What do you think is the most important thing you can do to help secure both your client and server deployments?

If you said, “apply security updates as soon as possible” – then you guessed right.

Updating your applications, operating systems and firmware must be job one. Play fast and loose with updates, and it almost doesn’t matter what else you do to secure your systems.

Microsoft has a long history in being a leader with security updates. We deployed a worldwide network to support Windows Update, and enabled our enterprise customers to finely tune their update strategies with Windows Server Update Services and similar updating technologies. We’re serious and heavily invested in keeping you secure with updates. Be you in the cloud or on-premises, we’ve got you covered.

That’s not going to change.

What is going to change is how we let you know about updates.

In 2004, we started releasing what we called “Microsoft Security Bulletins” on what became known as “Patch Tuesday”. Each bulletin represented, in text format, an update which might address one or more vulnerabilities that applied to one or more software products.



While the bulletin approach did its job, it was hard for security teams to track, slice and dice the information. Many teams did the old “copy and paste” from the bulletins and put them into their own Word docs or Excel spreadsheets.

There’s a lot of overhead in that approach and Microsoft realized it was time to modernize the process. Today’s security organizations need the information they’re interested in that’s also in a format they can easily manipulate on a programmatic basis.

That’s where the new Security Update Guide comes in. In this model, you’ll use the Security Update Guide to get information about security updates each month. “Patch Tuesday” doesn’t go away, and there may sometimes still be out-of-band updates, but instead of getting information about updates from monthly security bulletins, you’ll be getting them from the Security Update Guide.

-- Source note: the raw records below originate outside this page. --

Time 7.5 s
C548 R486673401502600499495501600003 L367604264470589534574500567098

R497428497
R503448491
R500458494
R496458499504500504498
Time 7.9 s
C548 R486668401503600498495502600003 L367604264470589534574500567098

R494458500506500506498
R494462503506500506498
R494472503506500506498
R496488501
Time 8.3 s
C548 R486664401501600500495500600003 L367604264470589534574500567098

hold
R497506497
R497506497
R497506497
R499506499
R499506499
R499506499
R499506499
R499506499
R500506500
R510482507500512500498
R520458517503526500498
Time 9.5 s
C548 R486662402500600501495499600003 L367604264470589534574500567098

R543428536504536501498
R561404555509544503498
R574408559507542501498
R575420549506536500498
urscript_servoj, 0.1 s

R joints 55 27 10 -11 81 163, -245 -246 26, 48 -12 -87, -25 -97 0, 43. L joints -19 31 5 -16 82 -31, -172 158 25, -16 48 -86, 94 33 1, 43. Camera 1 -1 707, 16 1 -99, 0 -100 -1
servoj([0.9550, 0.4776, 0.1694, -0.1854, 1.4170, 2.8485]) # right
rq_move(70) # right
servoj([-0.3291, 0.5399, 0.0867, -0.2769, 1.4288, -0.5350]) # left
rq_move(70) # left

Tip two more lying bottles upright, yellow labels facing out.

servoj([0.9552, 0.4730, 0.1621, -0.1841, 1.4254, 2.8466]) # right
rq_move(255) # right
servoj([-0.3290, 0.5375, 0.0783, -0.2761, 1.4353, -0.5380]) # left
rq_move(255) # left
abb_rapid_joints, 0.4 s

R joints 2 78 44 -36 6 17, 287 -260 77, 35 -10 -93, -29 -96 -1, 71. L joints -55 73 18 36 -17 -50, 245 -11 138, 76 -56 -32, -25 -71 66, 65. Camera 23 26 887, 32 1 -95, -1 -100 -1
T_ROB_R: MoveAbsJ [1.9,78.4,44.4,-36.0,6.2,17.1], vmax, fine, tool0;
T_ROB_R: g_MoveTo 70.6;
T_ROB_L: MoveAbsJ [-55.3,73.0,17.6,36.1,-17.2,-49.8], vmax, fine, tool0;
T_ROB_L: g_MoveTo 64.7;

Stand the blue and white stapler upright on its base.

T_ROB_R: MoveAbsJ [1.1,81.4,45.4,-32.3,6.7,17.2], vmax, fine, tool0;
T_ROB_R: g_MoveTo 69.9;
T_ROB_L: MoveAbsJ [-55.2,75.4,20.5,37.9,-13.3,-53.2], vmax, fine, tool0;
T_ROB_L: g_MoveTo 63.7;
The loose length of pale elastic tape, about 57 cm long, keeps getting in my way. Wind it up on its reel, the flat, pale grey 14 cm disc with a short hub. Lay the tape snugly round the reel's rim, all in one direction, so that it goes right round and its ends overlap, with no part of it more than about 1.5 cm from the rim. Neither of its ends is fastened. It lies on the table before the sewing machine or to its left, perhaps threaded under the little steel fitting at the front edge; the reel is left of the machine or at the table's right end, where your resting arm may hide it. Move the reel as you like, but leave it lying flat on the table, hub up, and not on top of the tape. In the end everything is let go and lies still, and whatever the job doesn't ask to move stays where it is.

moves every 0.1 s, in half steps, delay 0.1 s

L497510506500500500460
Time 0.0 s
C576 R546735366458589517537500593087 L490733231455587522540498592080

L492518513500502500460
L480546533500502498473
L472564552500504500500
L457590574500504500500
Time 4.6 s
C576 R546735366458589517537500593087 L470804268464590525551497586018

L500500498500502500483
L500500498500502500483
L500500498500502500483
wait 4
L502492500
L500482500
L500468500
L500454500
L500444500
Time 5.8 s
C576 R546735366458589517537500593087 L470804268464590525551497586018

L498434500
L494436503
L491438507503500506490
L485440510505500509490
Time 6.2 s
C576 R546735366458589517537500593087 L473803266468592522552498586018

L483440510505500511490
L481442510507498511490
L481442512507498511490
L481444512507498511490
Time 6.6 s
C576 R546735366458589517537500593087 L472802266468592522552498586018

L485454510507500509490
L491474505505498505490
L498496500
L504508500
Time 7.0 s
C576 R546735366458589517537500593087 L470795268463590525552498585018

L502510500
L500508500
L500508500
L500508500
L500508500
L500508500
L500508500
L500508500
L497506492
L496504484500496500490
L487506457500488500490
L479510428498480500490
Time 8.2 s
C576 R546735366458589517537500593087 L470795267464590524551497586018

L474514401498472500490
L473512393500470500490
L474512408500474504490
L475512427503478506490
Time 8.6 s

The Security Update Guide is a searchable database that you can use to find updates and filter them based on what you’re interested in. Once you find what you’re interested in, you can then download the list of updates and associated data as an Excel spreadsheet. That means the days of screen-scraping bulletins each month are over.

With this new tool you can:

  • Filter and sort using a variety of parameters, such as CVE or KB number, product type or release date
  • Focus on only on the updates that are important to you
  • Use a new RESTful API to speed up security information acquisition and recording

To get to the Security Update Guide, navigate to https://portal.msrc.microsoft.com/en-us/. You’ll go first to a landing page. There are some useful links on this page that you will want to check out. For example:


Click the Go to Security Update Guide button as seen in the figure below. You’ll need to accept the license agreement to use the dashboard, but you don’t have to sign in to use it. However, if you decide to check out what’s on the Developer tab (which we’ll talk about in a little bit), then you’ll need to sign in.



First, Now we’re at the Security Update Guide page. You’ll see something like the figure below. Notice that there are six ways you can filter your list of security updates (and you can combine filters):

  • Date
  • Product category
  • Product
  • Severity
  • Impact


Start with defining your date parameters – start and end date.

For product categories, you can view All Product Categories (which is the default), or click the drop-down list and you’ll see your options in the figure below. This is cool because if you’re not interested in, for example, Microsoft Biztalk Server updates, you don’t have to see them.



You can then scope down on the specific products within the categories you select. In this example, we left the default of All Product Categories, so when we click the drop down for All Products, we see all the Microsoft products. Of course, you can deselect any product you don’t want to see. There are a lot of products, so if you want to limit the number of products that appear in your report, pick the categories you’re specifically interested in first.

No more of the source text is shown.